Vous avez tenu à faire cette interview en français...
En tant qu'ancien journaliste, je n'aime pas beaucoup les interviews, surtout à la télé. J'en ai fait, et je le regrette. Je ne suis pas un auteur commode, et j'en suis fier ! Même si je sais bien qu'un écrivain doit accompagner ses livres, cet entretien sera le seul que je donnerai.
À quel nouveau livre travaillez-vous en ce moment ?
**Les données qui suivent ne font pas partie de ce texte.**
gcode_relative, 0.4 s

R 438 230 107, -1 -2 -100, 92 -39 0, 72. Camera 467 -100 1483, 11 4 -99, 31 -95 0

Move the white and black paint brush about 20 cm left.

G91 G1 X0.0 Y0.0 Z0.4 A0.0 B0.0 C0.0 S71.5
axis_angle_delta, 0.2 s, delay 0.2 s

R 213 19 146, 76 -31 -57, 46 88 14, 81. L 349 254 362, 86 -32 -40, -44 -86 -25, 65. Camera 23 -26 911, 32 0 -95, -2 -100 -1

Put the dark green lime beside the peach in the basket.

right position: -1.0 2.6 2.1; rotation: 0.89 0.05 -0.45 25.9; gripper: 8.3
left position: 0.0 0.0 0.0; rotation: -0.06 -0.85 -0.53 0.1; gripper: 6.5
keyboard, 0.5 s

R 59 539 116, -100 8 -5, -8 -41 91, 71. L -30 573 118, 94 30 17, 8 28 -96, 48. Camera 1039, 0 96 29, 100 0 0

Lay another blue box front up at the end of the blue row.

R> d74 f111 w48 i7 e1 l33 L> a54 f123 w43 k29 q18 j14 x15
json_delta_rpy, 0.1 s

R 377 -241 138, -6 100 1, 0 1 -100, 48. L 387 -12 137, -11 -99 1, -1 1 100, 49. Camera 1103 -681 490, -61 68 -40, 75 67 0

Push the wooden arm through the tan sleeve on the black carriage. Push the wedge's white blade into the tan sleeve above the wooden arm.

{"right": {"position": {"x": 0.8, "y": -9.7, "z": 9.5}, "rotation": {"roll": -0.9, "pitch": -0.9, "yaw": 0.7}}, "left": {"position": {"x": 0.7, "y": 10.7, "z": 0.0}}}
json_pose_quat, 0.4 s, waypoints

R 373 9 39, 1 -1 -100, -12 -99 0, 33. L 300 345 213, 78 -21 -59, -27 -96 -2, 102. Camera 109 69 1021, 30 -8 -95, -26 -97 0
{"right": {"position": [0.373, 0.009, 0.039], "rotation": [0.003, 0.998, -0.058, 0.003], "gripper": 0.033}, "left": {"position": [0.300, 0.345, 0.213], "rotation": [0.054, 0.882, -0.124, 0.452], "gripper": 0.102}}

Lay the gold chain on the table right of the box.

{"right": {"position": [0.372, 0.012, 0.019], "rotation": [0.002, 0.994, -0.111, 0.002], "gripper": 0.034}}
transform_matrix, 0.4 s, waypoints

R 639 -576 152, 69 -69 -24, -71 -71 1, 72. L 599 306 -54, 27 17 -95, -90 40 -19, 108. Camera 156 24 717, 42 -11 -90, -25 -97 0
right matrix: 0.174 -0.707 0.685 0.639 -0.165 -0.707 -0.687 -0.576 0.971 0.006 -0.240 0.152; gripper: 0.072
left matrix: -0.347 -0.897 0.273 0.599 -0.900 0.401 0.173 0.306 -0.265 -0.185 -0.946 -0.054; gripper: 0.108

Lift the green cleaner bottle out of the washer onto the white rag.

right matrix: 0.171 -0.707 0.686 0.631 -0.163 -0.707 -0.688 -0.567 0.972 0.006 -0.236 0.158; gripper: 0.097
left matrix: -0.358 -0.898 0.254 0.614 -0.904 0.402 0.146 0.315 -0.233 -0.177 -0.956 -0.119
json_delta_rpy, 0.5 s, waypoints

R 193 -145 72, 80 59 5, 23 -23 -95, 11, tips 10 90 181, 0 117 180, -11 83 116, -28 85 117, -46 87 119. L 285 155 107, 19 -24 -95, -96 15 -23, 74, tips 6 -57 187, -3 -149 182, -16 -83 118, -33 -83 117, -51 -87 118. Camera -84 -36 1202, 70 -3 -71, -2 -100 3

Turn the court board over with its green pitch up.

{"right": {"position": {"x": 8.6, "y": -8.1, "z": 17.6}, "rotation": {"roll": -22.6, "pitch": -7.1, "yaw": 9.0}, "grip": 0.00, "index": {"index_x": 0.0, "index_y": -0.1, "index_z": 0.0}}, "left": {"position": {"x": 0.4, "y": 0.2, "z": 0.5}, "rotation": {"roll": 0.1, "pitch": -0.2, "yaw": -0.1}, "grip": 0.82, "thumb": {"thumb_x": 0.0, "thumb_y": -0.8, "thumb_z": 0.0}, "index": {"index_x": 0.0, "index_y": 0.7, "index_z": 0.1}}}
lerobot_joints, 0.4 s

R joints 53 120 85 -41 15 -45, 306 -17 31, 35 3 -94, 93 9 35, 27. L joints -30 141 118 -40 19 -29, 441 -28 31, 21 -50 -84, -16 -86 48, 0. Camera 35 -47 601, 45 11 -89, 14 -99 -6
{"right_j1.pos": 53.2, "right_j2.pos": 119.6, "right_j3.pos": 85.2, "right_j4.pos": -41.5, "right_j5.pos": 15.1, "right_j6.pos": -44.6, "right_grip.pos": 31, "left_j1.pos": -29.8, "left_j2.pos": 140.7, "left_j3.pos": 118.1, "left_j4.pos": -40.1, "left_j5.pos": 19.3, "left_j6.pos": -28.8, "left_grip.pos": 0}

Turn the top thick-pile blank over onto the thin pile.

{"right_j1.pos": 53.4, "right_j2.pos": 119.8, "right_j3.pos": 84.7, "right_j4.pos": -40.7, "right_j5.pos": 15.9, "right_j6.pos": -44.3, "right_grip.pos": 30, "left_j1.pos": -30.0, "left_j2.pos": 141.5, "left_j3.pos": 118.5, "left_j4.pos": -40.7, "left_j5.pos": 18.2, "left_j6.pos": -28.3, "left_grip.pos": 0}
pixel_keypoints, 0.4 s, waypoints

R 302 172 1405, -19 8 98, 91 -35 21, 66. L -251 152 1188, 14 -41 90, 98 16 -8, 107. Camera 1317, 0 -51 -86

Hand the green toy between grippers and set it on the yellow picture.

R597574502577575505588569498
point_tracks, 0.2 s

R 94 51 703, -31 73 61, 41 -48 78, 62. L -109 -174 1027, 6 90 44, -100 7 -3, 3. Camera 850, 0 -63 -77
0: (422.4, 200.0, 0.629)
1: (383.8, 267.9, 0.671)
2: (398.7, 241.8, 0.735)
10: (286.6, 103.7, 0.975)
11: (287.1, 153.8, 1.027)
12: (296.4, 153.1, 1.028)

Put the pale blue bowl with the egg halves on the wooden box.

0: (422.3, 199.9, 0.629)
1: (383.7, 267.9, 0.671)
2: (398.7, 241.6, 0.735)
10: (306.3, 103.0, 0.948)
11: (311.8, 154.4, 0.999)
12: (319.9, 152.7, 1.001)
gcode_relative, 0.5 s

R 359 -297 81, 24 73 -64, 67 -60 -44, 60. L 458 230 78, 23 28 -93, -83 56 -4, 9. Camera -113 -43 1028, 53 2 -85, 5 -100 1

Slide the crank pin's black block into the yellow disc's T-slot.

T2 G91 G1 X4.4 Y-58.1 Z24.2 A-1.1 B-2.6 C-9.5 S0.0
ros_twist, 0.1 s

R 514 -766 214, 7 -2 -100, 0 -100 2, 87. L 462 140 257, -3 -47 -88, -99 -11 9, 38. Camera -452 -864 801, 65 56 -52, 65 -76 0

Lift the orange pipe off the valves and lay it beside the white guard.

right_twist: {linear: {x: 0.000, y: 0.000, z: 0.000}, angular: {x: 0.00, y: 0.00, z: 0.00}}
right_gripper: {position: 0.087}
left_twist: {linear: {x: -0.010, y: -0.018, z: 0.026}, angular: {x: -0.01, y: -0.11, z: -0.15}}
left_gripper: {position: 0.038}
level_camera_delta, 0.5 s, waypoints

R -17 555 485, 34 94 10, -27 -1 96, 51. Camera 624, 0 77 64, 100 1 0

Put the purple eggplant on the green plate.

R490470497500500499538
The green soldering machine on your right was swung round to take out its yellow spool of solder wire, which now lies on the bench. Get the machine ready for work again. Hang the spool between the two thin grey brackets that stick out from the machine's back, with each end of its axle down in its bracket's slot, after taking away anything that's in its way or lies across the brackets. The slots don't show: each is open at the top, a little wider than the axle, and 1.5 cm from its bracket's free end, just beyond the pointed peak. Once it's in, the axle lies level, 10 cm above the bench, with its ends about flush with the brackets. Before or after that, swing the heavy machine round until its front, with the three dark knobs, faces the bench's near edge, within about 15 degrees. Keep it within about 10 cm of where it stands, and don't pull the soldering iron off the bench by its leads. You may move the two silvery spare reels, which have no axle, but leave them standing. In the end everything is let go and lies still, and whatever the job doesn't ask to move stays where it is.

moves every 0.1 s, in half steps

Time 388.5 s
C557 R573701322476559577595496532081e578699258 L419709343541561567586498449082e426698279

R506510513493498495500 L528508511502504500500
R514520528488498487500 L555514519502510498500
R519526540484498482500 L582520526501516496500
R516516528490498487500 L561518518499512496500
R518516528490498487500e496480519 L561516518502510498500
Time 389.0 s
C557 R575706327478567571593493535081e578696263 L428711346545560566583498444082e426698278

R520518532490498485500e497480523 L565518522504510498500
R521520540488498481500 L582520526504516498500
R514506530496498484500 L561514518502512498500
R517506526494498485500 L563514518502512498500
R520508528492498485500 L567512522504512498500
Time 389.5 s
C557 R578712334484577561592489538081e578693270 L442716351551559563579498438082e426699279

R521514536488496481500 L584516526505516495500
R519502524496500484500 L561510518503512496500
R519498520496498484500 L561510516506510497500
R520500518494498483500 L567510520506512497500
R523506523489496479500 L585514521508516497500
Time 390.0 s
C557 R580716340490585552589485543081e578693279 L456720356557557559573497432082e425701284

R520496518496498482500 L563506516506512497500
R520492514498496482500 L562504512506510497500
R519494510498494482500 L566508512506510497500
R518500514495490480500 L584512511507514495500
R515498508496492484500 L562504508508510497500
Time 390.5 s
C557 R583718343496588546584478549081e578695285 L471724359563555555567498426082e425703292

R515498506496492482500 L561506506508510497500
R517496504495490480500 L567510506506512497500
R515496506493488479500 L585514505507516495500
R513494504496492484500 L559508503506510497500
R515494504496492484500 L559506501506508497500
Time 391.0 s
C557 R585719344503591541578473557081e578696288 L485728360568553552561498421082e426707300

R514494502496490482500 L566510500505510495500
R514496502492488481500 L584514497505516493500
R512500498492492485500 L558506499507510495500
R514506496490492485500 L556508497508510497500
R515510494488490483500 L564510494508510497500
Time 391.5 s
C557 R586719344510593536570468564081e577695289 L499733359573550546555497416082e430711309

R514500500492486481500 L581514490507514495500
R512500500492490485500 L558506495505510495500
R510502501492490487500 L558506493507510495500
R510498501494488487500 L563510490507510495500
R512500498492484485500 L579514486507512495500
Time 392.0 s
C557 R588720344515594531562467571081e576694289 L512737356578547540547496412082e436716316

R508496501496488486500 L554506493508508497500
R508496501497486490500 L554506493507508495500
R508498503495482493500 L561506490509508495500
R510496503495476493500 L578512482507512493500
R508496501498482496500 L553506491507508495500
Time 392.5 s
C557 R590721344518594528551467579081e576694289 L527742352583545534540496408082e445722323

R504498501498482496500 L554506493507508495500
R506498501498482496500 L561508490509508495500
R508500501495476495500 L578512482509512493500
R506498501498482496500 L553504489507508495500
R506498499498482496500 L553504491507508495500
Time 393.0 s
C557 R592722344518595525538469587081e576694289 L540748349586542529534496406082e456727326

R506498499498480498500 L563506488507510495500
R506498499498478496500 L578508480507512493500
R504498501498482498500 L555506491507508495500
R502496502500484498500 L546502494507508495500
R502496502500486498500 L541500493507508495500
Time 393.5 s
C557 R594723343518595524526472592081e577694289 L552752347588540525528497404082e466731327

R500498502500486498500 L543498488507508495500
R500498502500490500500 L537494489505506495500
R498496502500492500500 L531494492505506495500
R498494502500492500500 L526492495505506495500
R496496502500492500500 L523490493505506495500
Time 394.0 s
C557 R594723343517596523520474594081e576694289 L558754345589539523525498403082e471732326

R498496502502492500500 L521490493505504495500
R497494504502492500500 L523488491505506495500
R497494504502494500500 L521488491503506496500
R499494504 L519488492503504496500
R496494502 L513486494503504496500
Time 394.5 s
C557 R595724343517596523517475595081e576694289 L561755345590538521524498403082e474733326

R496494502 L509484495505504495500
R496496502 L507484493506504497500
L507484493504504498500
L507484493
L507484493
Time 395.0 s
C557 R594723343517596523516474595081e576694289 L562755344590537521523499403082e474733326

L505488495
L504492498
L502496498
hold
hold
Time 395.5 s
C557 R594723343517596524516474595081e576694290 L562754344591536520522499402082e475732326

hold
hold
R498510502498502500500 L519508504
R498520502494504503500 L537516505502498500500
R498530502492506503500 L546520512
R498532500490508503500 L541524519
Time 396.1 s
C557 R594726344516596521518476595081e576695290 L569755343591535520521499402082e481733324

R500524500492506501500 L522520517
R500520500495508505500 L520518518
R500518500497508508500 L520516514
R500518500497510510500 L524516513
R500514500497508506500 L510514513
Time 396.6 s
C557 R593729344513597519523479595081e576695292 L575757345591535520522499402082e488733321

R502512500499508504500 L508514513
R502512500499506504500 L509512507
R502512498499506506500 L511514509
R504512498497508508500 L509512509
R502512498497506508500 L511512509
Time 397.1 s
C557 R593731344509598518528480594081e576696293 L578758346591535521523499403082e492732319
Je suis un écrivain professionnel, pas un artiste. Je ne crois pas à l'inspiration sacrée ! J'ai toujours un livre en cours. Il y a plein d'histoires que je veux raconter depuis longtemps. Mais j'ai 70 ans, le temps m'est compté. Il va falloir que je fasse des choix, et je ne veux pas me tromper. Je ne peux donc pas vous en parler. Les romans n'existent pas jusqu'à ce qu'ils soient finis.
Arturo Pérez-Reverte
Territoire comanche
Les Belles Lettres
Tirage: NC
Prix: 21 € (prov) ; 120 p.
ISBN: 9782251452807
Situé à la fin de la guerre en ex-Yougoslavie, entre Sarajevo, août 1993, et Mostar, février 1994, Territoire comanche se présente comme le récit d'une longue attente près du pont de Bijelo Polje, en Bosnie. Les deux héros sont des reporters chevronnés, des baroudeurs. L'un fictif, le journaliste Barlés, est le double de Pérez-Reverte. L'autre, le caméraman Márquez, son frère d'armes - le livre lui est d'ailleurs co-dédié. Au fil de l'attente, ils décrivent ce qu'ils voient, sans filtre, et se rappellent quelques-unes de leurs précédentes expéditions dans des conflits sanglants, en Amérique latine ou au Liban, ainsi que leurs confrères, vivants ou morts. Un Désert des Tartares en plus brutal.